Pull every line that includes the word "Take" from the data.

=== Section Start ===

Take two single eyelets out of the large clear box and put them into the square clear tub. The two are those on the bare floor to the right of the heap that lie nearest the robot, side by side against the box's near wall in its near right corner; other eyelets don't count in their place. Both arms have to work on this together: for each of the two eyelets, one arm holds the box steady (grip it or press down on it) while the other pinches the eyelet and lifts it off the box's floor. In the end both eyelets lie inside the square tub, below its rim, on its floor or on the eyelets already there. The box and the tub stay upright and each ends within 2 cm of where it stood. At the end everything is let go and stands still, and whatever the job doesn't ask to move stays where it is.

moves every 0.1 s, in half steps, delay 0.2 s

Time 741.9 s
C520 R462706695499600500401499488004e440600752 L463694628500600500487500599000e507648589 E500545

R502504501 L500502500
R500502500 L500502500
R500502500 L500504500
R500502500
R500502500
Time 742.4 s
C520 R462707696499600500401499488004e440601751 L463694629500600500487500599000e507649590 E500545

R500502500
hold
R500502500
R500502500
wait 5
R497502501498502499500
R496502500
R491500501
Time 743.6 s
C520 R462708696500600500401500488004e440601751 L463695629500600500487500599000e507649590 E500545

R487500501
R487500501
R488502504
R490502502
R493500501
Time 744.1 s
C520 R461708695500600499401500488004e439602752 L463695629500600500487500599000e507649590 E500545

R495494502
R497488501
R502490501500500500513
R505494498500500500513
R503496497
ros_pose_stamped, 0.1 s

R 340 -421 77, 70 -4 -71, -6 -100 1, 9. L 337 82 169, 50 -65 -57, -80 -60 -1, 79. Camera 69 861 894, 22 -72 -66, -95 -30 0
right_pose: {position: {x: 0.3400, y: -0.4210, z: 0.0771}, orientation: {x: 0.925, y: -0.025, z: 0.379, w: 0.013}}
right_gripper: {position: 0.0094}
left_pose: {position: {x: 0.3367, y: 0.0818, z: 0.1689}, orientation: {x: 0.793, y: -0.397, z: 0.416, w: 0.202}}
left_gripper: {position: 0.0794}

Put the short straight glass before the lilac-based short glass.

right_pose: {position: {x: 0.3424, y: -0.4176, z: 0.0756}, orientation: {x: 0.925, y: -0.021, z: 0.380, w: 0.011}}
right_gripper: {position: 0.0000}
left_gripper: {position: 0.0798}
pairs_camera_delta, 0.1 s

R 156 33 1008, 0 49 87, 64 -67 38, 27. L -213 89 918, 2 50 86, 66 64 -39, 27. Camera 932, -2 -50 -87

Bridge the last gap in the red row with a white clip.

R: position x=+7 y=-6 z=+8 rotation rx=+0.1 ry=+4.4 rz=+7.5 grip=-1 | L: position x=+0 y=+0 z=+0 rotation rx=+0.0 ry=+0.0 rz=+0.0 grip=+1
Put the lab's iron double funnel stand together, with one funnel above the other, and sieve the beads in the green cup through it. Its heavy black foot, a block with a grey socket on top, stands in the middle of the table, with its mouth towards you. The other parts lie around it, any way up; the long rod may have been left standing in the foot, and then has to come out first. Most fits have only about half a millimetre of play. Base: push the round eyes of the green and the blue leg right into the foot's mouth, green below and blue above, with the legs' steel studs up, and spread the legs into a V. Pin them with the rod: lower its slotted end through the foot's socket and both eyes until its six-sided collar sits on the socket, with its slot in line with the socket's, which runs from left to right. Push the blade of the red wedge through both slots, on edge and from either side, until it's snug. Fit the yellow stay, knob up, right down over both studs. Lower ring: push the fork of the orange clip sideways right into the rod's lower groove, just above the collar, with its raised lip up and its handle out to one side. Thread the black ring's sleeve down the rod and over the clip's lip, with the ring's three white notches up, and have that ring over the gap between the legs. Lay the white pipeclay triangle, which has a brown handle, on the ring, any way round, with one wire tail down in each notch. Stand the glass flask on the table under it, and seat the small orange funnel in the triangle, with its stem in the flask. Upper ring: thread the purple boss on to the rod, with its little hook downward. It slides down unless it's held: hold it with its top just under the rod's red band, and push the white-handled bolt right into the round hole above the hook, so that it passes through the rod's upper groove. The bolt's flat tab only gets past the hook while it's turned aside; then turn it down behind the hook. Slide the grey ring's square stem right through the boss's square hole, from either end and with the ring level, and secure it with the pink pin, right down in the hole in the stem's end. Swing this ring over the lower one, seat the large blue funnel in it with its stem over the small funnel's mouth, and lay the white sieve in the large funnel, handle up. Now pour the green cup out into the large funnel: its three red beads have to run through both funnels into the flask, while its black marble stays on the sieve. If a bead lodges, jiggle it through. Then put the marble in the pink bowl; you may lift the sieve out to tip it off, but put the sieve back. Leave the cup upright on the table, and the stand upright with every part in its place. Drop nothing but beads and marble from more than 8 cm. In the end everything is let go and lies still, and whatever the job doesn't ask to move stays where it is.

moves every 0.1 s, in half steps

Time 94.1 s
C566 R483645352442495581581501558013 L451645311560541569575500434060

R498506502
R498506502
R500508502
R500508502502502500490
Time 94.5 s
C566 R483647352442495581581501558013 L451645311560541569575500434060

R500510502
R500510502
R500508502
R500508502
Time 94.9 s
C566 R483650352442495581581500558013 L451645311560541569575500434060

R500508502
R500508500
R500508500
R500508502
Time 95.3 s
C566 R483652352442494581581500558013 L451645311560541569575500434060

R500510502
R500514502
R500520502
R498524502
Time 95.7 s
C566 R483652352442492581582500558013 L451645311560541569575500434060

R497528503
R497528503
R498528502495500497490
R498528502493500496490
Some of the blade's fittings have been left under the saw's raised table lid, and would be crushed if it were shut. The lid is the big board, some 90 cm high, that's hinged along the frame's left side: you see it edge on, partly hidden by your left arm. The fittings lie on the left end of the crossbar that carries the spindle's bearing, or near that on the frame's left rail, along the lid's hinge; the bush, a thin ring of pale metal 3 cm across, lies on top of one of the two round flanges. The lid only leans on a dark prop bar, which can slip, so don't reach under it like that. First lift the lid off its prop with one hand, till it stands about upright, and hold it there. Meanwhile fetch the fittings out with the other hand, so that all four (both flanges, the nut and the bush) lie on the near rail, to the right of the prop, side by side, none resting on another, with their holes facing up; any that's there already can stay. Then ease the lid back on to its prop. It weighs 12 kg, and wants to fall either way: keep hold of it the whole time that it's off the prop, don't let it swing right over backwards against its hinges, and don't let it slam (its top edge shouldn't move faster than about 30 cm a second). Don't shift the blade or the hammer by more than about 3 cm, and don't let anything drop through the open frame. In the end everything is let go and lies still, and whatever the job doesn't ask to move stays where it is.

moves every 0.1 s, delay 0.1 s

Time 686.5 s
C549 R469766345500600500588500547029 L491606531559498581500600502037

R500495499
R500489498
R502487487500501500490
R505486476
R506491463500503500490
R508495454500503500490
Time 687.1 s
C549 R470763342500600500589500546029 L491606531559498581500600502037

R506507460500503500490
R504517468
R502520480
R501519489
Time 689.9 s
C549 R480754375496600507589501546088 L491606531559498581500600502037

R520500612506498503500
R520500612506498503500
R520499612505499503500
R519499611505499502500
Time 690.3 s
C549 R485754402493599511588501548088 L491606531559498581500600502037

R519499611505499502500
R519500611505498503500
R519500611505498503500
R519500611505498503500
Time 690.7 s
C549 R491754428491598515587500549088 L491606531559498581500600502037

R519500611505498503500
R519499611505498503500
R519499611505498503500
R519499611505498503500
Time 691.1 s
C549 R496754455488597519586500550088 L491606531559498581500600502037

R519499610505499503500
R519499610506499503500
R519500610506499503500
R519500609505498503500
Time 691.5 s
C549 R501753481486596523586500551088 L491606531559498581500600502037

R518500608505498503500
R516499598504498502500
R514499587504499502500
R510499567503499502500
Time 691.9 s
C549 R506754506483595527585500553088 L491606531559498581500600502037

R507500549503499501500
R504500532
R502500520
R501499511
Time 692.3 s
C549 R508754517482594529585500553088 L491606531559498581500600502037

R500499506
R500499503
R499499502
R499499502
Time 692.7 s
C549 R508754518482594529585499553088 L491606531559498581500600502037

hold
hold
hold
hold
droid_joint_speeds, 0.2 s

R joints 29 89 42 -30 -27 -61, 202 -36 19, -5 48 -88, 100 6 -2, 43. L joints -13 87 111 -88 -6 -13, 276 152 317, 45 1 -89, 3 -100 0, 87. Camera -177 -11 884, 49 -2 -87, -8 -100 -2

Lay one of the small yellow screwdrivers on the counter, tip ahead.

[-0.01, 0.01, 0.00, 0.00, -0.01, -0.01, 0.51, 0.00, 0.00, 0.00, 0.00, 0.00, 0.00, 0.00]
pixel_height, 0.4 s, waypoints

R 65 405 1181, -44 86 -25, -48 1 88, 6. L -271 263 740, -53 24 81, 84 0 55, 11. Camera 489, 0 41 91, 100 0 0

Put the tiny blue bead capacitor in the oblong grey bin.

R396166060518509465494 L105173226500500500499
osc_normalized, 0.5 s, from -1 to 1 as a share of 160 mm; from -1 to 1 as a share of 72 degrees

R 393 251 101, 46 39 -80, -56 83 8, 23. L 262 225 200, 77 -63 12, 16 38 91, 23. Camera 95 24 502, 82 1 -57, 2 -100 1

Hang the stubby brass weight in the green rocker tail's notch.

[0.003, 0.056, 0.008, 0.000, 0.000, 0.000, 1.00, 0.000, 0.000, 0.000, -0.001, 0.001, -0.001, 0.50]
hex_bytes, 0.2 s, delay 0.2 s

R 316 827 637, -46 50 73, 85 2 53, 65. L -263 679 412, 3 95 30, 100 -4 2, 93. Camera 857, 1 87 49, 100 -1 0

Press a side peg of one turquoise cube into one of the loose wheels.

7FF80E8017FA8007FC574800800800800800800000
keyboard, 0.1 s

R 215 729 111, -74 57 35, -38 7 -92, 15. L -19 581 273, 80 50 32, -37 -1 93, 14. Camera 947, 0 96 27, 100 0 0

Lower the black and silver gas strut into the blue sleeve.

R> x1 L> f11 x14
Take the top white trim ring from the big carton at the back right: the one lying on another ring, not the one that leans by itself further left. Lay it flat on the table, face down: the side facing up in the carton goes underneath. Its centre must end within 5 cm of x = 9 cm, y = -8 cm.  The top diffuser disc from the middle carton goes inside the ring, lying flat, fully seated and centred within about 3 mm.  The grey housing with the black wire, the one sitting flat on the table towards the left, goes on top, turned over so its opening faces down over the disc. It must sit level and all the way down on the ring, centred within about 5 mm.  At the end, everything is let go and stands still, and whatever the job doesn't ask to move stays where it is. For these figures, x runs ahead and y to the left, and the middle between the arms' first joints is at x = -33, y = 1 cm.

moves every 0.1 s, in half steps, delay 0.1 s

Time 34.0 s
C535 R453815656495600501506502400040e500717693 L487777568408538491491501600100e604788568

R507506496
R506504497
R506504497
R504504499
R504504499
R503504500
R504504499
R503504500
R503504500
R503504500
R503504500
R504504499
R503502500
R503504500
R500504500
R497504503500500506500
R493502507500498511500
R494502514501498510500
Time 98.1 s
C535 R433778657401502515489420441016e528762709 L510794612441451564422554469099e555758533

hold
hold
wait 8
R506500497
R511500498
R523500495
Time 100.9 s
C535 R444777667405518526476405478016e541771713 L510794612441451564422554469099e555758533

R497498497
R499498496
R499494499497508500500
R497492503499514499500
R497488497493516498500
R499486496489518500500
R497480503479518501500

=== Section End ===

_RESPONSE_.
Take two single eyelets out of the large clear box and put them into the square clear tub. The two are those on the bare floor to the right of the heap that lie nearest the robot, side by side against the box's near wall in its near right corner; other eyelets don't count in their place. Both arms have to work on this together: for each of the two eyelets, one arm holds the box steady (grip it or press down on it) while the other pinches the eyelet and lifts it off the box's floor. In the end both eyelets lie inside the square tub, below its rim, on its floor or on the eyelets already there. The box and the tub stay upright and each ends within 2 cm of where it stood. At the end everything is let go and stands still, and whatever the job doesn't ask to move stays where it is.
Take the top white trim ring from the big carton at the back right: the one lying on another ring, not the one that leans by itself further left. Lay it flat on the table, face down: the side facing up in the carton goes underneath. Its centre must end within 5 cm of x = 9 cm, y = -8 cm.  The top diffuser disc from the middle carton goes inside the ring, lying flat, fully seated and centred within about 3 mm.  The grey housing with the black wire, the one sitting flat on the table towards the left, goes on top, turned over so its opening faces down over the disc. It must sit level and all the way down on the ring, centred within about 5 mm.  At the end, everything is let go and stands still, and whatever the job doesn't ask to move stays where it is. For these figures, x runs ahead and y to the left, and the middle between the arms' first joints is at x = -33, y = 1 cm.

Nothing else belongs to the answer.